I would like to understand better the developments happening in the higher inductive types. Could you write explicitly the introduction/elimination/computation rules which you think one should associate with 2-sphere?

Vladimir.

[Peter LeFanu Lumsdaine]

On Thu, Oct 6, 2011 at 8:13 AM, Guillaume Brunerie
<guillaume...@gmail.com> wrote:

> There is also another pattern present everywhere: when you want to
> prove something about the circle (or any other HIT), you want to find
> a section of a fibration [P_something : circle -> Type]. You then need

> […] to prove the following lemma first:

>
> Lemma something_transp : forall u v : circle, forall p : u ~~> v,
> forall q : P_something u,
>    transport (P := P_something) p q ~~> {result}.
>
> "{result}" is a term of type [P_something v] and can usually easily be
> found (at least if [P_something] is simple), and there is probably
> even an algorithm computing it automatically from [P_something], and
> the lemma is usually trivial to prove (it’s just [path_induction]
> followed by [cancel_units]).

Yes — I’ve found this sort of lemma coming up all the time too, not
just with higher inductive types, but for all sorts of fibrations. I
think you’re right that there should be an algorithm for it: modulo
technical differences in the setting, it should be something like a
version of the “observational equality” of Altenkirch, McBride, Oury,
Swirstra (and others?), which implements equality types and their
elimination rules as constructed types/terms using other constructors;
their clauses for implementing the elimination rule should give us
clauses for working out how transport/subst will act on constructed
fibrations.

I wonder if this could somehow be implemented as a tactic in Coq —
taking a fibration, and using an OTT-like algorithm to (partially?)
unwind what transport will look like in it.
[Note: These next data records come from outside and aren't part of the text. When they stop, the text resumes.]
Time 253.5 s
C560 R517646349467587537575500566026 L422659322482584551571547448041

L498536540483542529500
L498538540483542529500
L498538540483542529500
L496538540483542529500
It would need some fairly
sophisticated Ltac, I think, but would be very handy indeed.

–p.

[Michael Shulman]

On Thu, Oct 6, 2011 at 12:25 PM, Peter LeFanu Lumsdaine
<p.l.lu...@gmail.com> wrote:
> it should be something like a version of the “observational
> equality” of Altenkirch, McBride, Oury, Swirstra (and others?),
> which implements equality types and their elimination rules as
> constructed types/terms using other constructors; their clauses for
> implementing the elimination rule should give us clauses for working
> out how transport/subst will act on constructed fibrations.

Do you think this could also tell us how to add HITs to the
"computational univalence" setting of Harper and Licata?

Mike

[Guillaume Brunerie]

2011/10/6 Vladimir Voevodsky <vlad...@ias.edu>:

> Hi Guillaume,
>
> I would like to understand better the developments happening in the higher inductive types. Could you write explicitly the introduction/elimination/computation rules which you think one should associate with 2-sphere?
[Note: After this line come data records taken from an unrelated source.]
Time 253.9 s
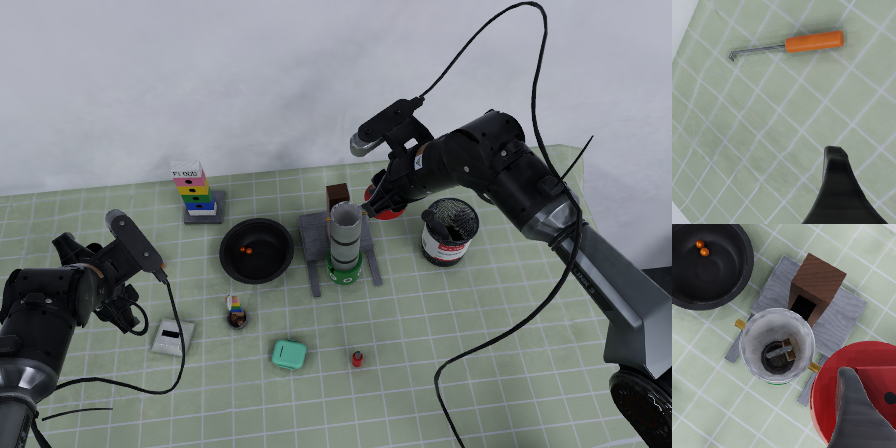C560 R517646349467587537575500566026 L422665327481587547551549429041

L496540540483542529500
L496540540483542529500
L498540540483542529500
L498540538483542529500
(a working Coq version of the rules given below is available at

https://github.com/guillaumebrunerie/HoTT/blob/master/Coq/Experimental/2Sphere.v )

Hi Vladimir,

Higher inductive types are a way to translate a (nice) cell decomposition of a topological space into a type in homotopy type theory.
For the 2-sphere, let’s take the following cell decomposition:
The 2-sphere is the topological space freely generated by
* two points [pt0] and [pt1]
* two paths [lp0] and [lp1], both from [pt0] to [pt1]
* two (endpoints preserving) homotopies [sf0] and [sf1] from [lp0] to [lp1] (that is paths from [lp0] to [lp1] in the type [pt0 ~~> pt1])
(there are probably shorter definitions of the 2-sphere, but I find this one better to understand what’s going on)

Hence the pseudo-Coq notation for the 2-sphere is

Inductive sphere : Type :=
  | pt0 : sphere
  | pt1 : sphere
  | lp0 : pt0 ~~> pt1
  | lp1 : pt0 ~~> pt1
  | sf0 : lp0 ~~> lp1
  | sf1 : lp0 ~~> lp1

(where [x ~~> y] is a notation for [paths x y])

And the introduction rules are:

(* Introduction rules *)
sphere : Type
pt0 : sphere
pt1 : sphere
lp0 : pt0 ~~> pt1
lp1 : pt0 ~~> pt1
sf0 : lp0 ~~> lp1
sf1 : lp0 ~~> lp1

For the elimination rule, we are given a fibration [P : sphere -> Type] and we want to know which conditions are needed to construct a section of [P] (and there will be one such condition per introduction rule).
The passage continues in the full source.